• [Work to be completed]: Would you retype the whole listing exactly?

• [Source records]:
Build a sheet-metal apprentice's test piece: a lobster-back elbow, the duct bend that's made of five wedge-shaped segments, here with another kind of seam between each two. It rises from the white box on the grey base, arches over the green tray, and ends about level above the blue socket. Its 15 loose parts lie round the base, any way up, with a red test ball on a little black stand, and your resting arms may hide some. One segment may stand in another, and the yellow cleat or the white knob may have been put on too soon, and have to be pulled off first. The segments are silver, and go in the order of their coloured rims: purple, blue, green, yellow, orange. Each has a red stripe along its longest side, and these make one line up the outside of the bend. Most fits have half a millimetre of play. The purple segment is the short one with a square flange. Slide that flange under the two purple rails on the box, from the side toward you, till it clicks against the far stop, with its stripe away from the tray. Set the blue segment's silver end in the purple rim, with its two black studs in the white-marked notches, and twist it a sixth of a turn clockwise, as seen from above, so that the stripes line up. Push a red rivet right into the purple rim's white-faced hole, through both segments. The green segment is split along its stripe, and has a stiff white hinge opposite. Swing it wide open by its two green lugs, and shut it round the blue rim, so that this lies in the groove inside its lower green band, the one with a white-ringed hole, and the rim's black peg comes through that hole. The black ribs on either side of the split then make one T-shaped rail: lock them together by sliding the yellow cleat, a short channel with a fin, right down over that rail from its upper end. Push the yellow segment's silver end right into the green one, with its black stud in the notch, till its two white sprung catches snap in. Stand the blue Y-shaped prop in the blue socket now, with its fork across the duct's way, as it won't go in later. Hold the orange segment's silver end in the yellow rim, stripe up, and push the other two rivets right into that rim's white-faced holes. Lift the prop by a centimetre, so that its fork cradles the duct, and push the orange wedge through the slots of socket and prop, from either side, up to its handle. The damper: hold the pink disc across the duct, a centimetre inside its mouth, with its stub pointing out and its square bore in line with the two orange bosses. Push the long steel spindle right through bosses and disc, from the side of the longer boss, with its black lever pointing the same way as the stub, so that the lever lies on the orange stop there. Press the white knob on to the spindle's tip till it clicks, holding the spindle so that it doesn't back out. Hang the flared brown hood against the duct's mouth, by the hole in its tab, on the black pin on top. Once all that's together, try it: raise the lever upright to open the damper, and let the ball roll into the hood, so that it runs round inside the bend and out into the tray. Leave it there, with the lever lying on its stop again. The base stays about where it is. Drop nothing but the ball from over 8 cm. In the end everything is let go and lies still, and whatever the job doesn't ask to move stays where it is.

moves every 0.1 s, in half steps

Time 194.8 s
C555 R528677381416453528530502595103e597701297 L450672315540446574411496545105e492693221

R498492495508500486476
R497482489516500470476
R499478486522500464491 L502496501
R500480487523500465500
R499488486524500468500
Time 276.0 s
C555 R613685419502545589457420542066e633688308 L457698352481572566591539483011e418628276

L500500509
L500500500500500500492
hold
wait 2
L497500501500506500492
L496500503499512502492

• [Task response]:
Build a sheet-metal apprentice's test piece: a lobster-back elbow, the duct bend that's made of five wedge-shaped segments, here with another kind of seam between each two. It rises from the white box on the grey base, arches over the green tray, and ends about level above the blue socket. Its 15 loose parts lie round the base, any way up, with a red test ball on a little black stand, and your resting arms may hide some. One segment may stand in another, and the yellow cleat or the white knob may have been put on too soon, and have to be pulled off first. The segments are silver, and go in the order of their coloured rims: purple, blue, green, yellow, orange. Each has a red stripe along its longest side, and these make one line up the outside of the bend. Most fits have half a millimetre of play. The purple segment is the short one with a square flange. Slide that flange under the two purple rails on the box, from the side toward you, till it clicks against the far stop, with its stripe away from the tray. Set the blue segment's silver end in the purple rim, with its two black studs in the white-marked notches, and twist it a sixth of a turn clockwise, as seen from above, so that the stripes line up. Push a red rivet right into the purple rim's white-faced hole, through both segments. The green segment is split along its stripe, and has a stiff white hinge opposite. Swing it wide open by its two green lugs, and shut it round the blue rim, so that this lies in the groove inside its lower green band, the one with a white-ringed hole, and the rim's black peg comes through that hole. The black ribs on either side of the split then make one T-shaped rail: lock them together by sliding the yellow cleat, a short channel with a fin, right down over that rail from its upper end. Push the yellow segment's silver end right into the green one, with its black stud in the notch, till its two white sprung catches snap in. Stand the blue Y-shaped prop in the blue socket now, with its fork across the duct's way, as it won't go in later. Hold the orange segment's silver end in the yellow rim, stripe up, and push the other two rivets right into that rim's white-faced holes. Lift the prop by a centimetre, so that its fork cradles the duct, and push the orange wedge through the slots of socket and prop, from either side, up to its handle. The damper: hold the pink disc across the duct, a centimetre inside its mouth, with its stub pointing out and its square bore in line with the two orange bosses. Push the long steel spindle right through bosses and disc, from the side of the longer boss, with its black lever pointing the same way as the stub, so that the lever lies on the orange stop there. Press the white knob on to the spindle's tip till it clicks, holding the spindle so that it doesn't back out. Hang the flared brown hood against the duct's mouth, by the hole in its tab, on the black pin on top. Once all that's together, try it: raise the lever upright to open the damper, and let the ball roll into the hood, so that it runs round inside the bend and out into the tray. Leave it there, with the lever lying on its stop again. The base stays about where it is. Drop nothing but the ball from over 8 cm. In the end everything is let go and lies still, and whatever the job doesn't ask to move stays where it is.

moves every 0.1 s, in half steps

Time 194.8 s
C555 R528677381416453528530502595103e597701297 L450672315540446574411496545105e492693221

R498492495508500486476
R497482489516500470476
R499478486522500464491 L502496501
R500480487523500465500
R499488486524500468500
Time 276.0 s
C555 R613685419502545589457420542066e633688308 L457698352481572566591539483011e418628276

L500500509
L500500500500500500492
hold
wait 2
L497500501500506500492
L496500503499512502492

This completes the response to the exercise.